Prior to his appointment,
Mr. Acosta served as Principal Deputy Assistant Attorney
General in the Justice Department's Civil Rights Division.
Mr. Acosta's nomination was endorsed by a number of left
wing interest groups who credited him with playing a key
behind the scenes role in persuading the Bush Administration
to retain President Clinton's Executive Order 13166, despite
strong opposition from English language advocacy groups
like ProEnglish and many of the administration's political
allies.
Acosta-a Harvard Law School
graduate and the son of Cuban immigrants-was endorsed by
the National Council of La Raza, the National Asian Pacific
American Legal Consortium, and the Arab American Institute,
among others. Vincent Eng, legal director of the National
Asian Pacific American Legal Consortium, said of Acosta,
"He definitely knows how to work the system in order
to accomplish things." Acosta will become the first
Hispanic to head the Civil Rights Division.
But Acosta's support for
compulsory multilingualism drew fire from official English
supporters who argue that discrimination based on the ability
to speak English is not prohibited by the Constitution or
civil rights law.
"Our common language
is the most important part of the national glue that holds
us together," commented Roger Clegg, general counsel
of the Center for Equal Opportunity. "It is important
for our government to encourage people to become fluent
in English and to be careful about removing incentives for
learning English."
FMCSA scraps English
fluency standard for truck drivers
The Federal Motor Carrier
Safety Administration (FMCSA) has dropped a proposal to
standardize English fluency requirements for truck drivers,
claiming there is not enough data to support such changes.
In 1997, the Federal Highway
Administration (which at the time was in charge of motor
carrier safety) proposed regulations requiring that commercial
vehicle drivers in interstate commerce be able to "read
and speak the English language sufficiently to converse
with the general public, understand highway traffic signs
and signals, respond to official inquiries, and make entries
on reports and records."
The idea was to update a
rule from the 1930s that made employers responsible for
evaluating a driver's proficiency in English.
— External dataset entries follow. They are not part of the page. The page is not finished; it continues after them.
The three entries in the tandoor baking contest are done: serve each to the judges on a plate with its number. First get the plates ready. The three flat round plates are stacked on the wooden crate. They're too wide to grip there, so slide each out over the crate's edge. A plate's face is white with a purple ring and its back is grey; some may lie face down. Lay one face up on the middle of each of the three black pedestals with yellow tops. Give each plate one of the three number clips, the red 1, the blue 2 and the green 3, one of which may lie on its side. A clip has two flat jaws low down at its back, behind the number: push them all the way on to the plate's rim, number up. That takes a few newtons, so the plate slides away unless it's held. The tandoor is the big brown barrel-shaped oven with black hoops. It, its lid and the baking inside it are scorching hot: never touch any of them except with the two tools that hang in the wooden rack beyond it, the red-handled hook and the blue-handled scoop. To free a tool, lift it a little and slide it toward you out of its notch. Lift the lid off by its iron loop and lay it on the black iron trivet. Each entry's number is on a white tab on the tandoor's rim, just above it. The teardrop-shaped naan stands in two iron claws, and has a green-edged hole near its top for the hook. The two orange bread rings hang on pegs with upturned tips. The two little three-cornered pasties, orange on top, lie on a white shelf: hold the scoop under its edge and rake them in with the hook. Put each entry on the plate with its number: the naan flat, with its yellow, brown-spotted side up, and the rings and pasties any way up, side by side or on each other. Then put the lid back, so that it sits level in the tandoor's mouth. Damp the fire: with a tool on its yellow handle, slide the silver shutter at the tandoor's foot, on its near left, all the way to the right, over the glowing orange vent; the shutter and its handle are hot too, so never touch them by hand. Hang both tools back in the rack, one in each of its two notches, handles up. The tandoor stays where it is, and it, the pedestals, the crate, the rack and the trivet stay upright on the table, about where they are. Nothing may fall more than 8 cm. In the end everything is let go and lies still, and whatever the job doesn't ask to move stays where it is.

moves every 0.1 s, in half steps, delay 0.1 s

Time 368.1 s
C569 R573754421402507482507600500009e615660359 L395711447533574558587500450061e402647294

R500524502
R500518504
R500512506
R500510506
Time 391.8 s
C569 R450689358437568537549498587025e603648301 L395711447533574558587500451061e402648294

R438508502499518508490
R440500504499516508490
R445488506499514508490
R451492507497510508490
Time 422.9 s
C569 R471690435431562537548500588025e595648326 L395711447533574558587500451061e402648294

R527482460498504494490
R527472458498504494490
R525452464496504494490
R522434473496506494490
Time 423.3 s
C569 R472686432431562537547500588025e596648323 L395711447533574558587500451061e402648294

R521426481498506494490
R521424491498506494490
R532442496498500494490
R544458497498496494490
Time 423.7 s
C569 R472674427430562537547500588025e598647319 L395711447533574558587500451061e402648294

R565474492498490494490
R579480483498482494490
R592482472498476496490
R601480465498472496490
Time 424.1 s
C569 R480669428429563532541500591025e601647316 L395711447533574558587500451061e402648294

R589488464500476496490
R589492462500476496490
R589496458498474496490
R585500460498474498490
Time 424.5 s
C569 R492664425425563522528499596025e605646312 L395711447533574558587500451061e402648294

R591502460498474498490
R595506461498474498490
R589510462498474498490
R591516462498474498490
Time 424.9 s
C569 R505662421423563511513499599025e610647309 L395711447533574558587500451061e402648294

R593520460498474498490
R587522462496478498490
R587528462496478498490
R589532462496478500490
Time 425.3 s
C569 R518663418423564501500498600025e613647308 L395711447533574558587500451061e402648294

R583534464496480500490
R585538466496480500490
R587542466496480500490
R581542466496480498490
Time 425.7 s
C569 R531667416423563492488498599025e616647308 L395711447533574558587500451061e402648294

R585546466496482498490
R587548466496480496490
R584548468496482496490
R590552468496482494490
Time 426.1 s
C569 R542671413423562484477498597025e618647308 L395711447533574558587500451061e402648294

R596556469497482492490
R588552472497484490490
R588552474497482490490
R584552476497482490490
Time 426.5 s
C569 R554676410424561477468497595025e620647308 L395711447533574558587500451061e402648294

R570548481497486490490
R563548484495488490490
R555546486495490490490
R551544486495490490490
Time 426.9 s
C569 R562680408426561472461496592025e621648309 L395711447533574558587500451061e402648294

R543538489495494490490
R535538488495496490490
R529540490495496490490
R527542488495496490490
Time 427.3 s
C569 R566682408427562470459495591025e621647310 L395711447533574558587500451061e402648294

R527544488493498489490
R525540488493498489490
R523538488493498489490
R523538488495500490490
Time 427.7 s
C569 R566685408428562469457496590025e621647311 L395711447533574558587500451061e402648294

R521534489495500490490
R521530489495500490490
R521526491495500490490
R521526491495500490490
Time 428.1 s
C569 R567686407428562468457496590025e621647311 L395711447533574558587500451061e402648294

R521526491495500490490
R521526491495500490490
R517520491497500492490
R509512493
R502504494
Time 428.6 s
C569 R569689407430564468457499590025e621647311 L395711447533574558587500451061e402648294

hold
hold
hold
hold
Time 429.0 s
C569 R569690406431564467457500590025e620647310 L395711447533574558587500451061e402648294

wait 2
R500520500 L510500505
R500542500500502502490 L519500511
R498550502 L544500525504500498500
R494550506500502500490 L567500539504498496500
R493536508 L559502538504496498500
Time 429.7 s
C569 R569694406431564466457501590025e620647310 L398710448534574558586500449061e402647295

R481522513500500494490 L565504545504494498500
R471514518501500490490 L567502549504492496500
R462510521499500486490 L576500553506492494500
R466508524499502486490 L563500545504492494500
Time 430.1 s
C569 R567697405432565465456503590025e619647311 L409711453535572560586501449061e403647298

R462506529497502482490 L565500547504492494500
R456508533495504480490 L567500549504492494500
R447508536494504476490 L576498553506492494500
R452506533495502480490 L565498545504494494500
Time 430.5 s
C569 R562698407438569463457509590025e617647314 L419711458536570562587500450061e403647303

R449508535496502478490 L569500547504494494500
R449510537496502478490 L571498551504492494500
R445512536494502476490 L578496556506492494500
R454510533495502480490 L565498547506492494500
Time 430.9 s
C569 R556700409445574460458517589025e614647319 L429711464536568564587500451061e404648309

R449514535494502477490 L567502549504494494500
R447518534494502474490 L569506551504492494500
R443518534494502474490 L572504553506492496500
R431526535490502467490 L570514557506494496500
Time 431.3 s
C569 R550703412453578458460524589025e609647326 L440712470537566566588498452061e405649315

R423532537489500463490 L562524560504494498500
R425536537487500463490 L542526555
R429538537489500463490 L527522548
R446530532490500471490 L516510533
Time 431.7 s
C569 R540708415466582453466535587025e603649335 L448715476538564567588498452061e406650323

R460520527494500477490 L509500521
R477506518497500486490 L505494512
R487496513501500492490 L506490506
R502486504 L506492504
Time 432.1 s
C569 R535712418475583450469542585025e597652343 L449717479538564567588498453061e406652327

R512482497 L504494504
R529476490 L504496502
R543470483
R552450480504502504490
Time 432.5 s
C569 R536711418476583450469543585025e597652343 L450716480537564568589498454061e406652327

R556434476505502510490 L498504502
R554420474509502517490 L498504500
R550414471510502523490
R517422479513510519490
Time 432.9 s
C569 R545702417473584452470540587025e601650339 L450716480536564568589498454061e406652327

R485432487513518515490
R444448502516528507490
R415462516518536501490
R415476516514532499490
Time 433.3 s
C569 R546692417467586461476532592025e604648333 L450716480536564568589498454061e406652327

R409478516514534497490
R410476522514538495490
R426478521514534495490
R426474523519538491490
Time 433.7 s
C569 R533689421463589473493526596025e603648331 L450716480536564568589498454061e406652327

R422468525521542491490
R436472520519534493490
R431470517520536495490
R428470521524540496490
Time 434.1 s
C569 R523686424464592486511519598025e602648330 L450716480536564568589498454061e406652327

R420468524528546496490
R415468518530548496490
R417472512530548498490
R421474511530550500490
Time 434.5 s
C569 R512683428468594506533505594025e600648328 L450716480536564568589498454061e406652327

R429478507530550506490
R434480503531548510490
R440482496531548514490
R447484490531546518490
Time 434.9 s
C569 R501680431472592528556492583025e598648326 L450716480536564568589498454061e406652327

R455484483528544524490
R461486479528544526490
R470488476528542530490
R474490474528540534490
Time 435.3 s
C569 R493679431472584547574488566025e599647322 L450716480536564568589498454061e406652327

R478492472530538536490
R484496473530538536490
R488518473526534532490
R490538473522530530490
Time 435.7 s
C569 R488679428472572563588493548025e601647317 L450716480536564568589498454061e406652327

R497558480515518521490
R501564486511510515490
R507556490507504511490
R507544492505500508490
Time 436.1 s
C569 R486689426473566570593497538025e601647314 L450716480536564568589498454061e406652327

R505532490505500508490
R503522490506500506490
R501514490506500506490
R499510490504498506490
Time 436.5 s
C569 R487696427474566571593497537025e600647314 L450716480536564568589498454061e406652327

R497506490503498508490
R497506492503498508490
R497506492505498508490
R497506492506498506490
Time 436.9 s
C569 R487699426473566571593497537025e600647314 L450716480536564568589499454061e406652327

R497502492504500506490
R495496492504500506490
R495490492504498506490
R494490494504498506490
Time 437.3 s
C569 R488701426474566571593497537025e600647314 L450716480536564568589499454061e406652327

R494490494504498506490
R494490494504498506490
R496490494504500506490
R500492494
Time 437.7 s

Currently,
there is no provision for roadside enforcement and English
proficiency is not a federal pre-requisite for a Commercial
Drivers License (CDL). In fact, CDL rules allow states to
give driving tests in foreign languages.
Public debate on the proposal
centered on whether therxe should be a definitive standard,
whether the rules should be more stringent, and whether
they violate federal discrimination laws. "The rule
as written gives carriers the flexibility to individually
determine if a driver has the communication skills necessary
to operate safely," the agency concluded. The agency
further said it found no inconsistency in the fact that
states are allowed to offer CDL tests in foreign languages
but carriers must ensure an undefined level of proficiency
in English. "The tests, training, and study manuals
associated with obtaining a CDL are complex," said
the FMCSA. "Therefore, the administration of the CDL
test in languages other than English is justified. However,
in actual operation on the highway, the CDL driver must
be able, based on the needs of the carrier's operation,
to have a sufficient command of English to ensure that safety
is not compromised."
ProEnglish chairman Bob Park
reacted angrily to the FMCSA's retreat on English fluency
standards for commercial truck drivers. "In effect,
the federal agency charged with ensuring highway safety
has backed away from its responsibility for fear of offending
multicultural interest groups, raising the danger to the
traveling public," he said. "Not enough data to
support the changes? Tell that to the authorities in Slippery
Rock [see related story], who can't
even talk to the commercial trucker who recently plowed
into and killed a family of five, because he can't read
or speak the English language," he added.
Official
Klingon?
When mental health officials
in Multnomah County, Oregon, made an earnest attempt to
implement Executive Order 13166 (see story, page 1) and
compiled a list of 55 languages for which they needed interpreters,
they included "Klingon."
Don't be surprised if you're
never heard of Klingon. The Klingon "language" was invented
in 1985 for one of the alien races on the popular Star Trek
series of television shows and movies. There have even been
three books published in Klingon: translations of Gilgamesh,
Hamlet, and Much Ado About Nothing. "We have to provide
information in all the languages our clients speak," said
Jerry Jelusich, procurement specialist for the Multnomah
County Department of Human Services, which has about 60,000
mental health clients.
The county's announcement
that it was searching for interpreters of a fictional language
native only to people who thought they were extraterrestrials
drew scores of derisive newspaper articles nationwide. Faced
with becoming a laughingstock, the county withdrew the announcement.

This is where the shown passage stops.